Папочка, так это же мы от тебя и усвоили — не дешевить, не пробиваться туда, куда тебя не пускают. И это же нас и сгубило. Ты отказался грызться за место на нарах — мы отказались грызться за место в вечности. Дьявол умеет вводить нас в обман устами тех, кому мы верим как Богу…
Теперь я был даже рад, что отца нет рядом, — он бы наверняка понял, что в какой-то миг я посчитал его орудием дьявола. Хватит с него своей беды. Я же помню, как уже ленинградским пенсионером он суетливо семенил к передней двери троллейбуса, чтобы занять свободное место… Похоже, он меньше боялся погибнуть, работая на бессмертие, чем проехать три остановки стоя, служа себе лишь самому. Исчезло “во имя” — растаяло и достоинство: я отворачивался, когда он бросался от одной двери к другой, где было на одного человека меньше, я опускал глаза, когда он через весь магазин кричал мне: “Становись в другую кассу!” Я думал, что это мелочность, а это была сломленность, это была отверженность…

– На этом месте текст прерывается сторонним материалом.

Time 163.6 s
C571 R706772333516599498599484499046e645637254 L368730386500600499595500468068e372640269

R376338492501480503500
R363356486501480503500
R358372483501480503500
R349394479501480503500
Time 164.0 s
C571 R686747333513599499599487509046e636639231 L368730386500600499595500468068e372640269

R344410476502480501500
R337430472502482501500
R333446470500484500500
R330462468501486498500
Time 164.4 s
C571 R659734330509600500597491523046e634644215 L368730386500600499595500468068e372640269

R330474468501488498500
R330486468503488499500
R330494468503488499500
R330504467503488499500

На барже с нами вместе были и женщины, а с ними появились и ухаживания — и дневные и ночные, — а с этим и сплетни. Жизнь — так я понимаю теперь — всегда жизнь. Рассказов, легенд — море. Но все нейтральные, без политики. Проезжаем мимо небольших, домиков на пять-шесть, деревушек и спрашиваем один другого: “Предложили бы жить всю жизнь в такой деревушке, тогда освободим, — согласился бы?” И слышу неизменное: “Да”. И еще один коварный вопрос мы задавали друг другу:
— Предложили бы написать заявление, что никогда не будешь заниматься политической деятельностью, тогда освободят, — написал бы?

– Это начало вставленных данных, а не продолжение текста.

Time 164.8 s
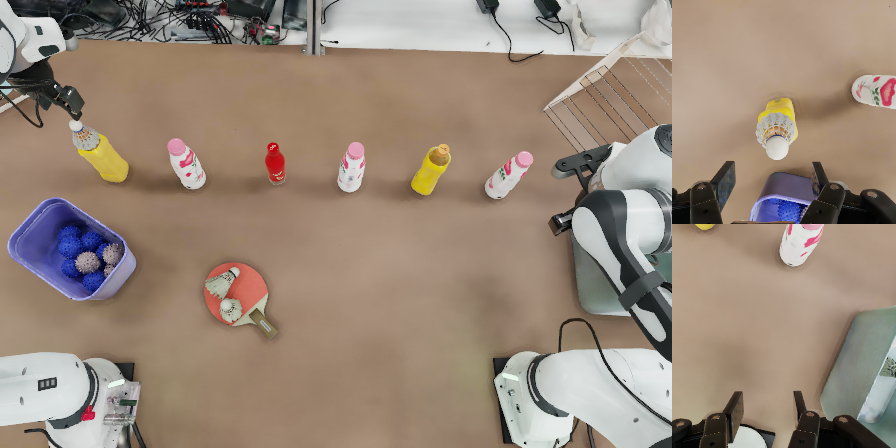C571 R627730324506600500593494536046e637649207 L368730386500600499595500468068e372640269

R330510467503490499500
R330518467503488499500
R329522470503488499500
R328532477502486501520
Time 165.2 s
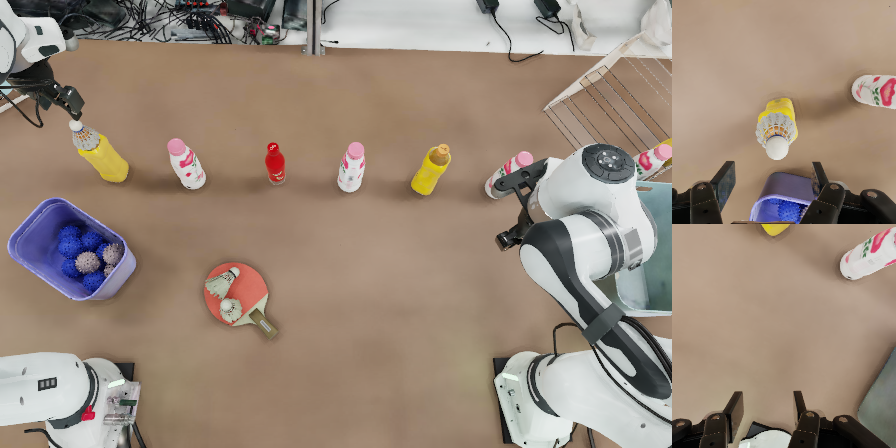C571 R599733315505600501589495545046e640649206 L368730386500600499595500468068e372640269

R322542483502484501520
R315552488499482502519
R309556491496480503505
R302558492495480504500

И ответ был тот же: конечно! Такие это были “политики”.
Вот это и был роковой миг отступничества. Ты согласен в обмен на жизнь отказаться от загробного бессмертия? А от чего ты отказался, до тебя дойдет только в аду. Мы всё припоминаем родной советской власти, сколько тел она обрекла на смерть. Но если бы мы увидели, у скольких душ она отняла бессмертие, мы ужаснулись бы в тысячу раз больше.
Вскоре на реке появилось “сало” — первый лед. Буксир тащит с трудом, и мы причаливаем к берегу “досрочно”. Адзьва-Вом — здесь начнется наша новая жизнь. Дом для начальства, несколько бараков и землянок. Новичков в землянку. Настоящую, не такую, что половина над землей. Нары из жердей, плохо “осученных”. Не помню первый лагерный ужин, но помню первую лагерную ночь. Укладываемся на жерди, подкладывая что у кого есть. Лежать можно только на одном боку впритирку друг к другу. Не то что повернуться — вздохнуть не вздохнешь. Но спали крепко. Вдруг будят. Надо повернуться на другой бок. Несколько человек встают, другие поворачиваются, и потом поднявшиеся втискиваются в оставленные промежутки.